Los hombres lloran en el Metro
En las primeras estaciones, la línea 4 se va llenando de a poco, cada uno ocupando esas filas de asientos azules enfrentados, o tomándose de los caños de acero para aguantar la suave inercia del arranque y la frenada.
El viejo sube en Trinidad Nova, como todas las mañanas para ir al trabajo, vestido de sport y gorra, pequeño, delgado, de piel cetrina, con esas arruguitas que todavía no representan los años que sus ojos cansados delatan, porque todavía tienen el brillo de los que pueden dar más. Enseguida nomás, en Vía Julia, sube un muchacho grandote, de cara bonachona, redonda y azabache, pelo corto rizado. Mientras el Metro avanza, suave por esos túneles que horadan Barcelona, la del subsuelo como un queso gruyère, cruzan miradas, de esas en que los migrantes se reconocen en la ciudad que es de todos y ya no es de nadie.
En el largo trayecto entre Llucmajor y Maragall los ojos redondos, negros y tristes del muchacho empiezan a lagrimear, de a poco pero in crescendo, por esa fisura del dique de la angustia que se agranda en cada balbuceo. Tal vez un pasado ominoso, un presente sin futuro, una madre que está lejos, o un amor que no ha podido ser, aparecieron de pronto, en el anonimato que otorga el Metro. El viejo sabe que en la soledad acompañada de los vagones en movimiento aparecen ausencias, amores perdidos, fantasmas de la memoria, de lo que no hizo, de lo que puede hacer y, sobre todo, se desvanece el futuro que no existe. Por eso le observa empático, sin fijarle la mirada porque conoce cuando la angustia asoma su garra demoledora y no hay labio que te muerdas, no hay ojos que aprietes, que puedan aguantar el río de lágrimas que la ahogue para no hundirte.
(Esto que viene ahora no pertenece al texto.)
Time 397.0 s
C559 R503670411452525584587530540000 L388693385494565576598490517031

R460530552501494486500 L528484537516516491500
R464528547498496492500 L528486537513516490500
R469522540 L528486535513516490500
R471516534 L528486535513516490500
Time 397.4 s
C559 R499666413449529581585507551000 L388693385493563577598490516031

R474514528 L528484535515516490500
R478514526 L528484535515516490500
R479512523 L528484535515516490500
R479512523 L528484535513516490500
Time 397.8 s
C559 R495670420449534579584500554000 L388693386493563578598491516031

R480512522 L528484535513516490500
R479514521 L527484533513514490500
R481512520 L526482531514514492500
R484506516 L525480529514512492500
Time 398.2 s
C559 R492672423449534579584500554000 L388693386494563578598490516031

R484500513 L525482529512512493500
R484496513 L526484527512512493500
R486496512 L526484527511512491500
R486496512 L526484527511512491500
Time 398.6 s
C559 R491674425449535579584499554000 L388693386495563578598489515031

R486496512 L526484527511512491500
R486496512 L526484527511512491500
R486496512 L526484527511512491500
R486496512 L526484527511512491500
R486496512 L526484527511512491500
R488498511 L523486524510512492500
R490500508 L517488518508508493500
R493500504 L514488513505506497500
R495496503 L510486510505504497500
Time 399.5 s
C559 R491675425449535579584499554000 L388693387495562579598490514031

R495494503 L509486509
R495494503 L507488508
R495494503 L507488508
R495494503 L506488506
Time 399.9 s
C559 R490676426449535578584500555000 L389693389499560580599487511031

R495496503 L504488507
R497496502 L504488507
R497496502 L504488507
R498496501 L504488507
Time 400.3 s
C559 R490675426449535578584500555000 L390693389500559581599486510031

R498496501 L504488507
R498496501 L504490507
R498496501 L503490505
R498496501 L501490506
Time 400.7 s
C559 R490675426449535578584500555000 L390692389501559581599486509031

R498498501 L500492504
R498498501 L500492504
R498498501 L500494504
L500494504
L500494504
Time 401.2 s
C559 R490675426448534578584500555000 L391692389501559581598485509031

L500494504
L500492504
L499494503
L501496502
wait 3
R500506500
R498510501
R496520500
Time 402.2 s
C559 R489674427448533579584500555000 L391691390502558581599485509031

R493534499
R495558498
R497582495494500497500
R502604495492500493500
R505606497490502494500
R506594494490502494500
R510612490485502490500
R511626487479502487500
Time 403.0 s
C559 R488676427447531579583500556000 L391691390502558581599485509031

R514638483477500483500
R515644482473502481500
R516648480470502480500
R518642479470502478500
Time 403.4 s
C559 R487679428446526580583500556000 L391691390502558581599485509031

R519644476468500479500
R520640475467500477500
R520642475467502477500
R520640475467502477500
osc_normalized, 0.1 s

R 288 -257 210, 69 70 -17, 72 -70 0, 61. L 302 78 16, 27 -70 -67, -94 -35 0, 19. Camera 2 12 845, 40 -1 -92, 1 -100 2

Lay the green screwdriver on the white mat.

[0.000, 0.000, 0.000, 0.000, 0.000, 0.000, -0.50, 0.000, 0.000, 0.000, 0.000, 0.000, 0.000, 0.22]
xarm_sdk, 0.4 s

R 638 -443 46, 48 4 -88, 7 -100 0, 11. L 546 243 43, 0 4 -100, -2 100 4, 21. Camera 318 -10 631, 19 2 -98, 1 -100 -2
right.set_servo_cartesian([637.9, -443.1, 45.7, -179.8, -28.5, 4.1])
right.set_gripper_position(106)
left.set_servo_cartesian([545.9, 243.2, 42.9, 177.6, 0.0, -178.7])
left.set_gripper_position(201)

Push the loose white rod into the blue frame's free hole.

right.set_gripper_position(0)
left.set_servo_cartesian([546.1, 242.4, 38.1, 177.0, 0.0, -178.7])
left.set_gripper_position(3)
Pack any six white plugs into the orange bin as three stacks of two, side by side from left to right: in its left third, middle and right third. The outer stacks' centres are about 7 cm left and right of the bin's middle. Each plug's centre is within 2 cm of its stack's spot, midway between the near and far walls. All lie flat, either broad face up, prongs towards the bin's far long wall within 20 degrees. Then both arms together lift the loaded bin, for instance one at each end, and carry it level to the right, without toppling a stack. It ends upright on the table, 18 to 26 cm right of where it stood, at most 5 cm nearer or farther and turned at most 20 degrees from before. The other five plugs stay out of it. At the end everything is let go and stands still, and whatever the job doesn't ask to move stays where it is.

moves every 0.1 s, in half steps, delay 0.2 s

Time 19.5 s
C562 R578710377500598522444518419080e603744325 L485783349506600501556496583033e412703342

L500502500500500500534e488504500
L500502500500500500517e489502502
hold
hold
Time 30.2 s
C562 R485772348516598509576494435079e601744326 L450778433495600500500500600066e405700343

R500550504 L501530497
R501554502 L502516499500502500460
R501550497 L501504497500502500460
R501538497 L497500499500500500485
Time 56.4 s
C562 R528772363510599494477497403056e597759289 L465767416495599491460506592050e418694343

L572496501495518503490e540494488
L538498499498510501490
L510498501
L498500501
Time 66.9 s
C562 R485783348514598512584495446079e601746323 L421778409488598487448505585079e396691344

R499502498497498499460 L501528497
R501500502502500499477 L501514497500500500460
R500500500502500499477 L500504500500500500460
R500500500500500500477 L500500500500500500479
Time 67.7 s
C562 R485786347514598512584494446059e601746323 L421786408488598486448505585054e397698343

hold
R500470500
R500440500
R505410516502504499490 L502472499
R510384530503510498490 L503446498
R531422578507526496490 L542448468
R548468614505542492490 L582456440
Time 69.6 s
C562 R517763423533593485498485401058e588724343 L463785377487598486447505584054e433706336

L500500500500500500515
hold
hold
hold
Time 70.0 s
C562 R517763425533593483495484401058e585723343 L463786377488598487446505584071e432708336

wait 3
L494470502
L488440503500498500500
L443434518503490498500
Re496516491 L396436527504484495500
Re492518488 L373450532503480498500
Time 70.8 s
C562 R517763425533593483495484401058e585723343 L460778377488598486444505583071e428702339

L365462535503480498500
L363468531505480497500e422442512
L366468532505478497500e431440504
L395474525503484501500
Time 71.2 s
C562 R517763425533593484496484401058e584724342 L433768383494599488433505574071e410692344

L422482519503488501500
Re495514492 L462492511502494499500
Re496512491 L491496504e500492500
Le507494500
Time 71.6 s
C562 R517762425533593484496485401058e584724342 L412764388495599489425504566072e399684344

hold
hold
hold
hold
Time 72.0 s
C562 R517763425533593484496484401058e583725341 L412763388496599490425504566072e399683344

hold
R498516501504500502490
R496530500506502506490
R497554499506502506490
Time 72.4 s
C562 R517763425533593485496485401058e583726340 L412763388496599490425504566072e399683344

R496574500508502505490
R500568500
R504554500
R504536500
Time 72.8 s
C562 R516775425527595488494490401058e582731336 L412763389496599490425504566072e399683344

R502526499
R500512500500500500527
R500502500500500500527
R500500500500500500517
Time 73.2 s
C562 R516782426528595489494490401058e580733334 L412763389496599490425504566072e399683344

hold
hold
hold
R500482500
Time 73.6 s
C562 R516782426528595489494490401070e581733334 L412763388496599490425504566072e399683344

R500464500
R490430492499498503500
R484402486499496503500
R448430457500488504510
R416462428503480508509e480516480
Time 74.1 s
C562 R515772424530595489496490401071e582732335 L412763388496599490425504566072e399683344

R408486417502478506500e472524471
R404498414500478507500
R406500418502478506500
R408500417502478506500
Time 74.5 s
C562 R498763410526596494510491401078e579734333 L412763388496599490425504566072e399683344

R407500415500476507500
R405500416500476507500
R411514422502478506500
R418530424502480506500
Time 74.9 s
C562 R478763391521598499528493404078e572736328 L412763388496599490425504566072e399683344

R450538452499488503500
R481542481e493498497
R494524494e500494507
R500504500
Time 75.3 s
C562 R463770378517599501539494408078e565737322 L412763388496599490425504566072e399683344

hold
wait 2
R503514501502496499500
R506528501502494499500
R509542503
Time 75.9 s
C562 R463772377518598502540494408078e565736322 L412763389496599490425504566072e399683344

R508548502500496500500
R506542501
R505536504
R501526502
En la ciudad de las trescientas lenguas, mientras el muchacho no puede contenerse ya, el viejo prescinde de la palabra y elige el gesto, se levanta lentamente, ahora sí lo mira fijo con ojos de “Compañero, aquí estamos” y le da un pañuelito de papel. El tren se acerca suavemente a Alfonso X, el muchacho agradece con una mueca gentil, el viejo baja. Una vez más el Metro le ha dado una oportunidad solidaria, porque el viejo y esos trenes impecables saben que los hombres lloran en el Metro.